Sin embargo, parece que la palabra «resurrección» 1 es, en el nuevo testamento, « el lenguaje de referencia», es decir, la expresión que no se debe olvidar nunca, que se debe tener siempre presente en el espíritu. En primer lugar porque expresa la acción de Dios: la resurrección de Jesús no es el coronamiento de una evolución previsible, sino la intervención de la voluntad divina: Dios se compromete a fondo en nuestra historia resucitando a Jesús, haciéndole subir del abismo.

Además, la palabra «resurrección» es sumamente valiosa porque, con un simbolismo de la época (subir de los infiernos), expresa bien el paso «a través de la muerte»: Jesús ha sido engullido en la sima, «ha venido de muy lejos».

La muerte de Jesús no es un mal momento que se deba pasar, pensando que en seguida todo volverá a ser como antes.
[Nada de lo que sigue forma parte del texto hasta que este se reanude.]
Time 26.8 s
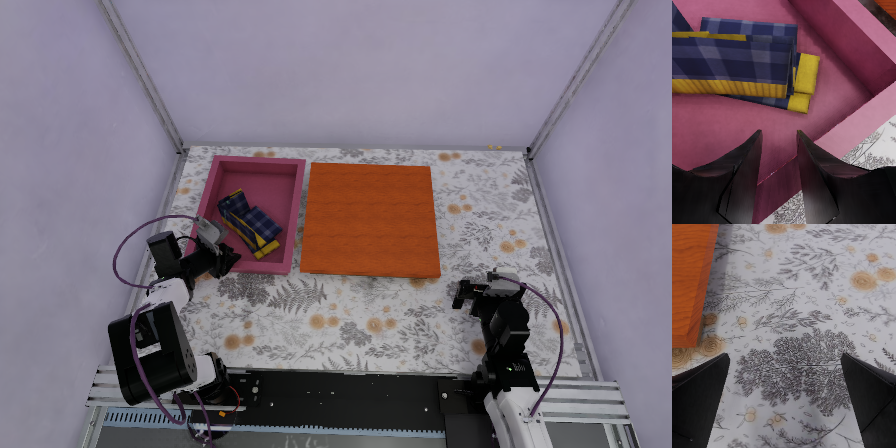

En la cruz, Jesús de Nazaret muere, y su resurrección será un nacimiento: «primogénito de entre los muertos». Cierto es que Jesús resucitado no es un Jesús distinto («Soy yo, no temáis»), pero es un Jesús verdaderamente otro. «Se apareció con aspecto diferente» (Mc 16, 12). «No me detengas»: las relaciones de amistad, de ternura respetuosa, de admiración, van a dejar lugar a la fe, reconocimiento de la presencia en la ausencia: nada más ser reconocido, «él desapareció» (Lc 24, 31).
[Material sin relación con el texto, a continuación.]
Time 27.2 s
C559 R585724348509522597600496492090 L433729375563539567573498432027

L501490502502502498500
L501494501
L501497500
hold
Lo que era ya no es, «es un ser nuevo». Hay que insistir en este punto para que la proclamación de la resurrección no parezca que acaba con la obra de la muerte. Resucitar no es recuperar; lo que se ha perdido, perdido está, y es necesario para que nazca algo verdaderamente nuevo. « Si el grano de trigo cae en tierra y no muere, queda infecundo; en cambio, si muere, da fruto abundante» (Jn 12, 24).
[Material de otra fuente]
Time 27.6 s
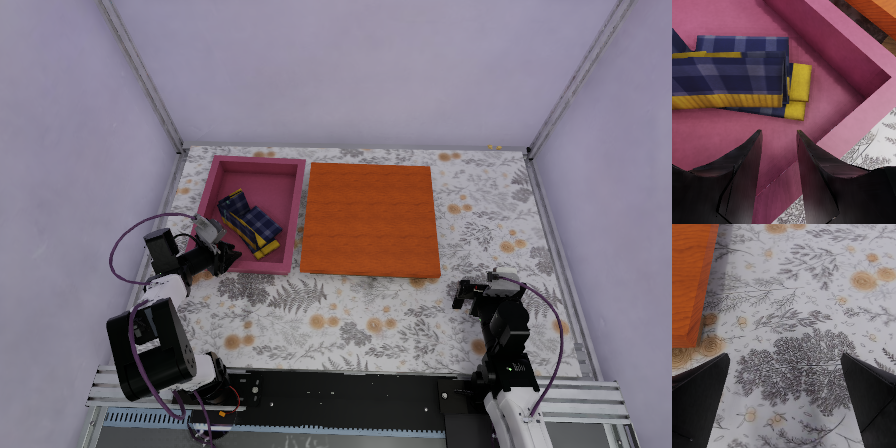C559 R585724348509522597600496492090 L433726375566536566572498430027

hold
A la salida de una catequesis sobre la resurrección, una señorita ya mayor, que acababa de perder a su madre, plantea al conferenciante algunas preguntas angustiosas: «¿No es verdad que volveremos a encontrar a nuestros muertos?». El conferenciante no tuvo valor para decir «no»: esta mujer acababa de perder su seguridad, estaba desamparada, había pasado su vida en un capullo protector, arropada por una madre claramente abusiva que había mantenido a su hija en estado infantil para guardarla para sí. Aquella madre había muerto, a Dios gracias. Su resurrección será una entrada en una novedad de vida total, un nacimiento al amor perfectamente desinteresado. No, la hija no volverá a encontrar a su madre. En el mundo de Dios, no hay ni madre ni hija, ni esposo ni esposa. «Serán como ángeles (= viven para Dios): son hijos de Dios por ser hijos de la resurrección» (Lc 20, 36).

Algunos se lamentan, como si fuera una ingratitud, del olvido que borra poco a poco el recuerdo de padres o de amigos difuntos. Creo que este olvido inevitable puede vivirse como un alejamiento: dejar marchar. Los que vivían de nosotros (y nos hacían vivir) tienen que vivir ahora de Dios, el único que puede hacerles nacer a su verdadera dimensión: la de hijos e hijas de Dios en el Hijo único.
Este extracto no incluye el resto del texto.